Статья продолжала развивать мысль о том, каким образом статус Остриан, как главной подозреваемой, может повлиять на и без того уже призрачные шансы ее дяди Крейтона Редмонда на президентство. Затем следовали выдержки из заявления Крейтона, в котором он говорил, что он и семья Редмондов очень сильно любили Джулию Остриан, и призывал ее сдаться полиции.

Дочитав, Джулия ощутила облегчение. Сейчас Крейтон представлялся этаким заманчивым якорем во время свирепого шторма. Она должна позвонить ему. Сегодня он был в предвыборном турне по Калифорнии, но она может связаться с ним через Арбор-Нолл.

Может быть, как говорил Брайс, он сможет помочь ей выбраться из этой заварухи...

Но она продолжила читать дальше. Ее голос задрожал, когда она сказала:

— Послушайте-ка вот это:

В заявлении Редмонда, распространенном его пресс-службой, говорится, что семья глубоко опечалена новостями об Остриан. «В течение многих лет она была психически неустойчивой, — говорится в нем. — Мы считаем, что трагическое убийство ее матери в Лондоне в пятницу, должно быть, окончательно вывело ее из равновесия. Это единственное разумное объяснение для нас, потому что в основе своей она добрый и достойный человек».

Сэм нахмурился:

— Что это там насчет вашей неустойчивости?

Шок от явной лжи Крейтона заставил ее разинуть рот. Она никогда не была неустойчивой. Расстроенной — да. Убитой горем — определенно. Но никогда не была близка к помешательству. Джулия быстро перешла к следующему абзацу и мрачно сообщила:

— Тут еще хуже.

Бывший психиатр Остриан, доктор Уолтер Дюпюи, возглавляющий психиатрические клиники в Нью-Йорке и Париже, лечил ее в течение трех лет после того, как она впервые ослепла.

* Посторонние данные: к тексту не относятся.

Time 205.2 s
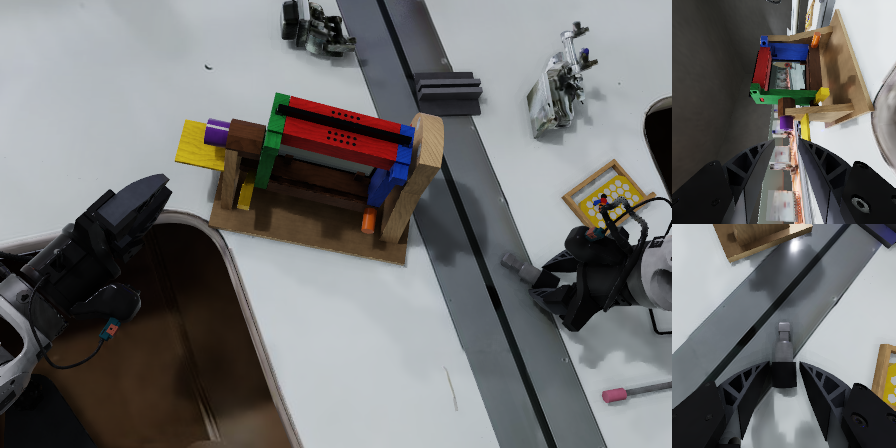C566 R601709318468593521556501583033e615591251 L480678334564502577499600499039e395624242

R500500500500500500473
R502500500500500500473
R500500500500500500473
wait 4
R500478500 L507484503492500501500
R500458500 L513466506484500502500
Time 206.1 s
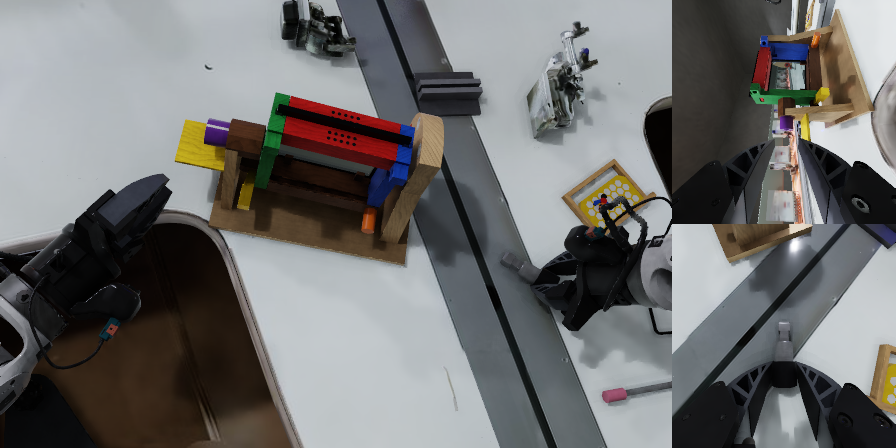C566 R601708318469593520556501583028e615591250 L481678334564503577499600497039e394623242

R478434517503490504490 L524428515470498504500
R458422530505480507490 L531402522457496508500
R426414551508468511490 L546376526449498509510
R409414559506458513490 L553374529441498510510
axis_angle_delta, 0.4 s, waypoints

Согласно утверждению Дюпюи, он диагностировал конверсивную истерию, а истеричные люди могут становиться опасными.

В телефонном интервью Дюпюи объяснил: «Естественно, я не могу разглашать то, что происходило у меня на приеме. Эти сведения были конфиденциальными и остаются таковыми. Но можно сказать, что Остриан обладала неуравновешенной психикой, по крайней мере, на протяжении десяти лет. Она истеричка».

— Истеричка. — Джулия была потрясена. — Они только что использовали слово, которого избегали годами. Они прекрасно знают, что это конверсивное нарушение, но всегда говорили посторонним, что моя слепота вызвана физическими причинами. Они хотели избежать позорного клейма... предубеждения против всего, что хоть отдаленно напоминало о болезни психики. И теперь, только для того, чтобы навязать всему миру выгодное для них мнение, Дюпюи называет меня опасной!

Негодование поднялось у нее в груди, а на щеках проступил румянец.

— Этот подлец Дюпюи, — прорычала она. — И Крей-тон хорош! Почему? Это лишено смысла.

— Простите меня, — тихо сказал Сэм, — я знаю, что Редмонды дороги вам. Но я только что прочел выдержки из заявлений всех ваших дядьев. Позвольте сказать вам, что ваше чувство отнюдь не взаимно. Они сделали все, Остриан, чтобы вы пребывали в неопределенности.

Она закрыла глаза. Затем снова широко раскрыла.

— Теперь у полиции есть не только оружие, которым я якобы убила Ориона, и обстоятельства совершения убийства. У них теперь есть недостающий компонент, чтобы обвинение против меня было законченным, — мотив. И мотив состоит в том, что я сошла с ума! Меня подставляют так, чтобы свалить на меня вину за смерть Ориона. Это не может быть ни ошибкой, ни совпадением. Это делается преднамеренно!